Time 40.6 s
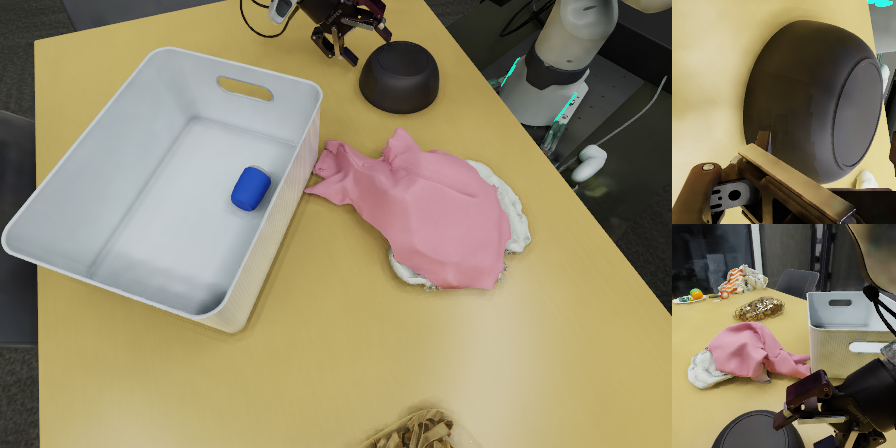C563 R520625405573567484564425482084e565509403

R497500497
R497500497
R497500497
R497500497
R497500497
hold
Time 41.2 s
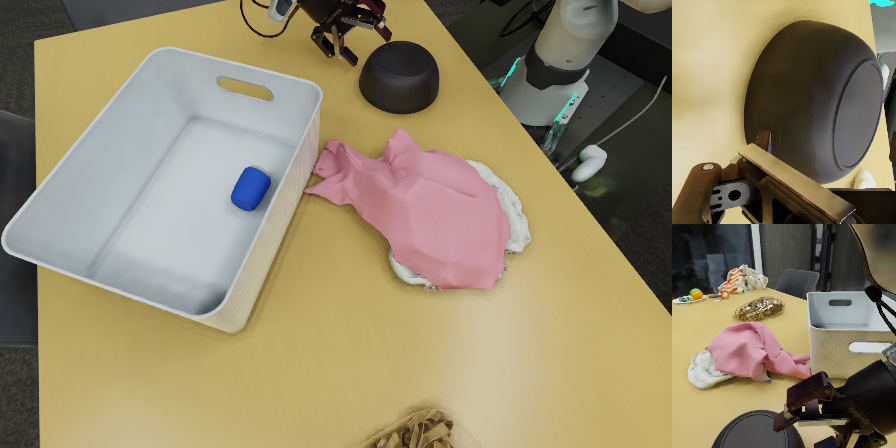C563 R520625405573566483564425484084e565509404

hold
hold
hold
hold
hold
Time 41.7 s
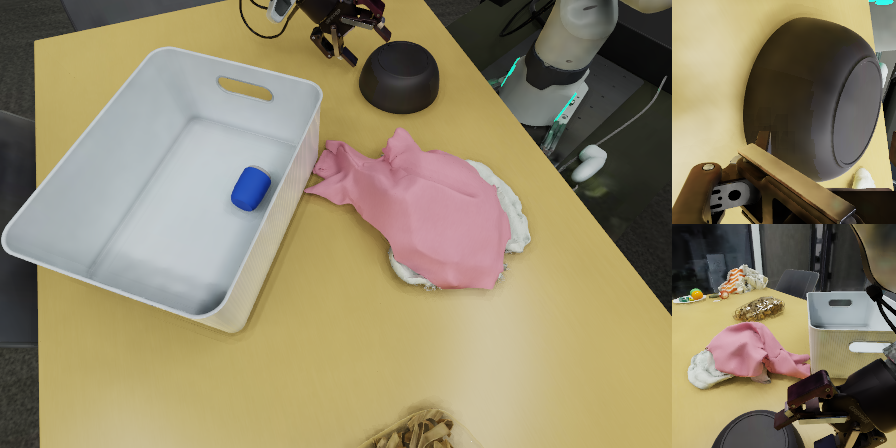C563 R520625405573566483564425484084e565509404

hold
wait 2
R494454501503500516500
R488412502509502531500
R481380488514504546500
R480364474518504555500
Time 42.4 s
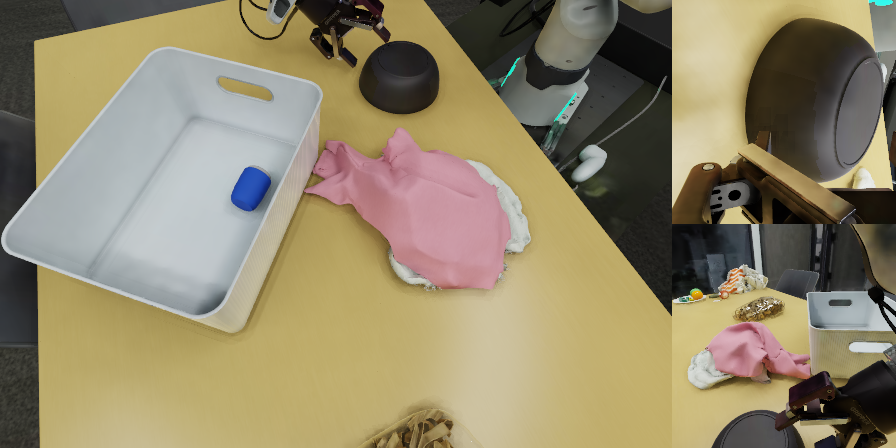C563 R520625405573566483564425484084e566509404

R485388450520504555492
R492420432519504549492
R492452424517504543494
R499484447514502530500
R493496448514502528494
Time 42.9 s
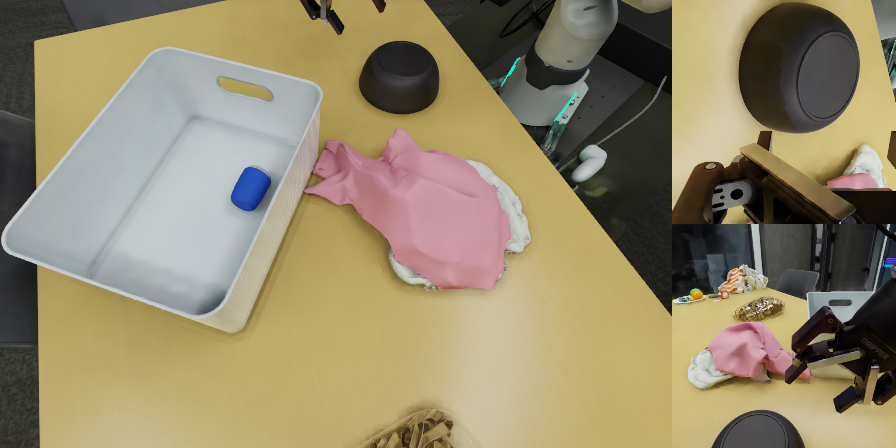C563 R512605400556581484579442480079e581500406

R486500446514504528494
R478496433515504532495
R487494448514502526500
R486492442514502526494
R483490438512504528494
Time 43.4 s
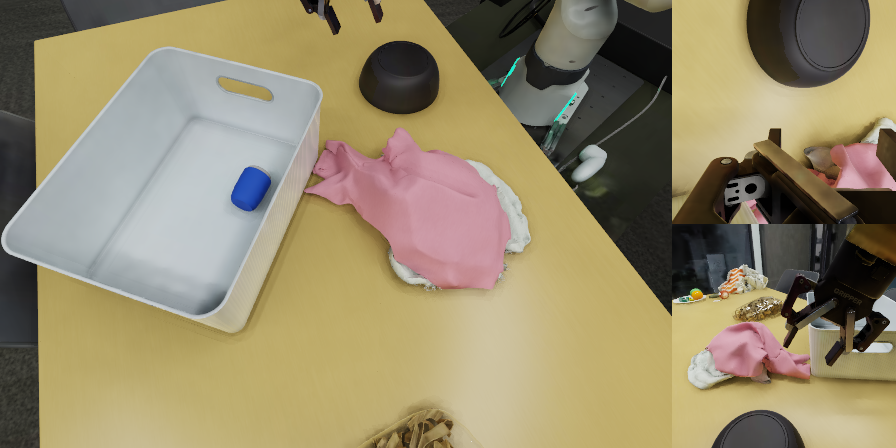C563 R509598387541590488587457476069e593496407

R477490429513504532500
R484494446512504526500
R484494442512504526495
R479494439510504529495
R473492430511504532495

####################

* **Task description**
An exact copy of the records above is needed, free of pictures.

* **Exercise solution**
Time 40.6 s
C563 R520625405573567484564425482084e565509403

R497500497
R497500497
R497500497
R497500497
R497500497
hold
Time 41.2 s
C563 R520625405573566483564425484084e565509404

hold
hold
hold
hold
hold
Time 41.7 s
C563 R520625405573566483564425484084e565509404

hold
wait 2
R494454501503500516500
R488412502509502531500
R481380488514504546500
R480364474518504555500
Time 42.4 s
C563 R520625405573566483564425484084e566509404

R485388450520504555492
R492420432519504549492
R492452424517504543494
R499484447514502530500
R493496448514502528494
Time 42.9 s
C563 R512605400556581484579442480079e581500406

R486500446514504528494
R478496433515504532495
R487494448514502526500
R486492442514502526494
R483490438512504528494
Time 43.4 s
C563 R509598387541590488587457476069e593496407

R477490429513504532500
R484494446512504526500
R484494442512504526495
R479494439510504529495
R473492430511504532495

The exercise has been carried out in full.